Ensemble (/fr/, literally Together) is the second studio album by French singer Kendji Girac. It was released on 30 October 2015, with "Me Quemo" released as the debut single from the album. The album has surpassed sales of a million copies as of 2019 and was certified diamond in France and 2× platinum on Belgian francophone charts.

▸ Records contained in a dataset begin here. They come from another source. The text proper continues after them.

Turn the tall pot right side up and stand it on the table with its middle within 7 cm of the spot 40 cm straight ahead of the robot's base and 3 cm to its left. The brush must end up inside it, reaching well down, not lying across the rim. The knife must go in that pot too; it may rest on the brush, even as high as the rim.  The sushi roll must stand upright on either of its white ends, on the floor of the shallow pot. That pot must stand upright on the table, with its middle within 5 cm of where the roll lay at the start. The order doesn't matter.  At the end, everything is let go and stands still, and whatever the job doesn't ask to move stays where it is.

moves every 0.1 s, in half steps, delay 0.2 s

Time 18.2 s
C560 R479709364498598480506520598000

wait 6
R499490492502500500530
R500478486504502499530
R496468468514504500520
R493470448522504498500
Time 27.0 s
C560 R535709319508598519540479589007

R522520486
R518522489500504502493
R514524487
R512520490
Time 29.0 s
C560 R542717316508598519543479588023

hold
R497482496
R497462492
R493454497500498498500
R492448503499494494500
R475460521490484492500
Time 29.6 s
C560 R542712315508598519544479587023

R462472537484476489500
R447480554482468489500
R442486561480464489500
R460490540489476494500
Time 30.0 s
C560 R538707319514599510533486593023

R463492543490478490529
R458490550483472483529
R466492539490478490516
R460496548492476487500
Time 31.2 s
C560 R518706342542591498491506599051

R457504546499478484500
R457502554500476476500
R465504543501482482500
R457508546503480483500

Other singles from the album include the promotional "Les yeux de la mama" in 2015 and "No Me Mires Más" and "Tu y yo" in 2016. The album was also re-issued in November 2016, with "Sonrisa" and "Ma câlina" being released as two singles from the new issue of the album.

==Track listing==

Ensemble track listing
| No. | Title | Writer(s) | Producer(s) | Length |
|---|---|---|---|---|
| 1. | "Tu y yo" | Kendji Girac, Felipe Saldivia, Fred Savio, Thomas Laroche | Felipe Saldivia, Fred Savio | 3:42 |
| 2. | "Me Quemo" | Girac, Saldivia, Savio, Laroche | Saldivia, Savio | 3:15 |
| 3. | "No Me Mires Más" (featuring Soprano) | Girac, Saldivia, Savio, Saïd M'Roumbaba | Saldivia, Savio | 4:10 |
| 4. | "C'est trop" | Girac, Davide Esposito, Renaud Rebillaud, Nazim Khaled, Matthieu Mendes | Renaud Rebillaud, Mendes The Dude | 2:42 |
| 5. | "Les yeux de la mama" | Girac, Nazim Khaled, Johan Errami | Saldivia, Savio | 3:22 |
| 6. | "Jamais trop tard" | Girac, Rebillaud, Laroche | Rebillaud | 3:41 |
| 7. | "Besame" | Girac, Rebillaud, Antoine Abardonado, Manuel Gutierez | Rebillaud | 3:26 |
| 8. | "Una Mujer" | Girac, Frankie Romano, Michael Carlos Jones, Saldivia, Taurian Shropshire, Savio, Laroche, Sean Combs, Chauncey Lamon Hawkins, Mario Mendell Winans | Saldivia, Savio | 3:39 |
| 9. | "La morale" | Girac, Rachid Mir, Christian Dessart, Khaled | The Bionix | 3:08 |
| 10. | "Mes potes et moi" | Girac, Mir, Dessart, Khaled | The Bionix | 2:44 |
| 11. | "Où va le monde ?" | Girac, Skalpovich, H Magnum, Karim Deneyer, R. Koua | Skalpovich | 5:20 |
| 12. | "Ma solitude" | Girac, Esposito, Mendes, Rebillaud, Khaled | Rebillaud, Mendes | 3:07 |
| 13. | "Amor y Libertad" | Girac, Abardonado | Saldivia | 3:40 |

=== 2016 re-release bonus tracks ===

Ensemble bonus tracks
| No. | Title | Writer(s) | Producer(s) | Length |
|---|---|---|---|---|
| 14. | "Sonrisa" | Kendji Girac, Felipe Saldivia, Fred Savio | Felipe Saldivia, Fred Savio | 3:24 |
| 15. | "Elle a tout" | Felipe Saldivia, Fred Savii | Felipe Saldivia, Fred Savio | 2:44 |
| 16. | "Jamais à genoux" | Aissata Niang, Kendji Girac, Leslie Bourgouin | Kore, Aurélien Mazin, Nacer Mounder | 3:04 |
| 17. | "Ma câlina" | Antoine Abardonado, Kendji Girac, Maska, Renaud Rebillaud | Renaud Rebillaud | 3:57 |

==Charts==

===Weekly charts===

| Chart (2015) | Peak position |
|---|---|
| Belgian Albums (Ultratop Flanders) | 88 |
| Belgian Albums (Ultratop Wallonia) | 1 |
| French Albums (SNEP) | 1 |
| Swiss Albums (Schweizer Hitparade) | 1 |

===Year-end charts===

| Chart (2015) | Position |
|---|---|
| Belgian Albums (Ultratop Wallonia) | 10 |
| French Albums (SNEP) | 4 |
| Chart (2016) | Position |
| Belgian Albums (Ultratop Wallonia) | 3 |
| French Albums (SNEP) | 6 |
| Swiss Albums (Schweizer Hitparade) | 23 |
| Chart (2017) | Position |
| Belgian Albums (Ultratop Wallonia) | 58 |

==Certifications==

| Region | Certification | Certified units/sales |
| Belgium (BRMA) | 2× Platinum | 60,000^{‡} |
| France (SNEP) | 2× Diamond | 1,000,000^{‡} |
^{‡} Sales+streaming figures based on certification alone.